However, IN MY OPINION, codes without enough comments might make people confused (after they read the article). (For example, GCNConv, in authors'(kipf & welling) origin pytorch implemention, uses sparse matrix multiplication, (as the formula written in the article. however, in pyg, your implementation uses MessagePassing. and I know the reason from rrl_gnn.pdf. the reason, i.e. How to change sparse matmul into message passing, should be written. With this method, I think more methods can be implemented or re-implemented by pyg. )

rusty1s commented 4 years ago

Thank you, this is an awesome list. We can discuss this in more detail after ICLR deadline :)

WMF1997 commented 4 years ago

hello @rusty1s first, many thanks for your GREAT library.

what's more, Graph DenseNet is not my article.

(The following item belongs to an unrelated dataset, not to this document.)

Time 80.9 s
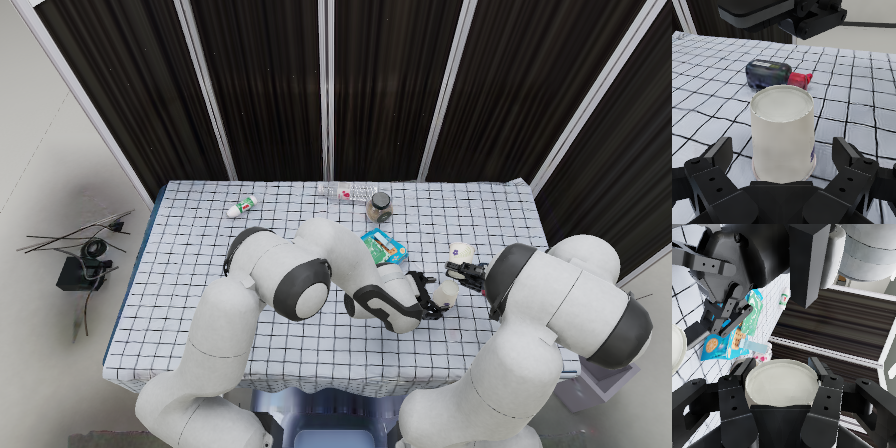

I just pick it for an example. (in fact, i have not run the repo's code provided by the authors).

... WOW! ICLR! You are so great! yours sincerely, @WMF1997

rusty1s commented 4 years ago

Why closing this?

rusty1s commented 4 years ago

Hi @WMF1997 and thank you for sharing your ideas:

  1. Once and for all TUDataset: Personally, I am not a big fan of this. The TUDataset website gets updated regularly, and in general users do not need all provided datasets. In addition, it permits the usage of the pre_transform argument because one may want to change it for different datasets. IMO, if one really wants to download all datasets, it should be no problem to write a wrapper function.

  2. Dataset arrangement: This is a good point. The list of provided datasets is becoming quite confusing. We could separate them into spatial, temporal, knowledge, and so on.

  3. .contrib: I personally really like this idea. I will try to add it to the repository.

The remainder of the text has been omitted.